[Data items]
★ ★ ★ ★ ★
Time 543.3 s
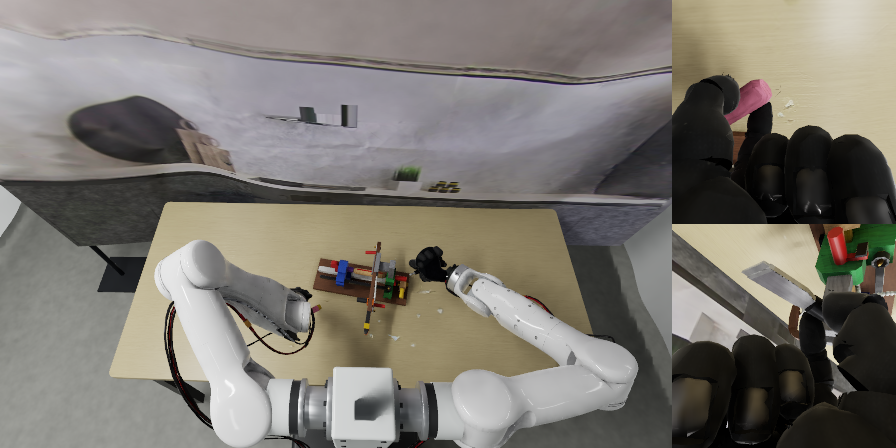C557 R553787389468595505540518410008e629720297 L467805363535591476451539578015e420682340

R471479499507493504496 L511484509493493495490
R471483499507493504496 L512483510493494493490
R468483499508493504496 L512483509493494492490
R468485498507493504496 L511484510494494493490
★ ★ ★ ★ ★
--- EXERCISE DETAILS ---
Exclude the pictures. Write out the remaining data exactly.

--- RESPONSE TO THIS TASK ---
Time 543.3 s
C557 R553787389468595505540518410008e629720297 L467805363535591476451539578015e420682340

R471479499507493504496 L511484509493493495490
R471483499507493504496 L512483510493494493490
R468483499508493504496 L512483509493494492490
R468485498507493504496 L511484510494494493490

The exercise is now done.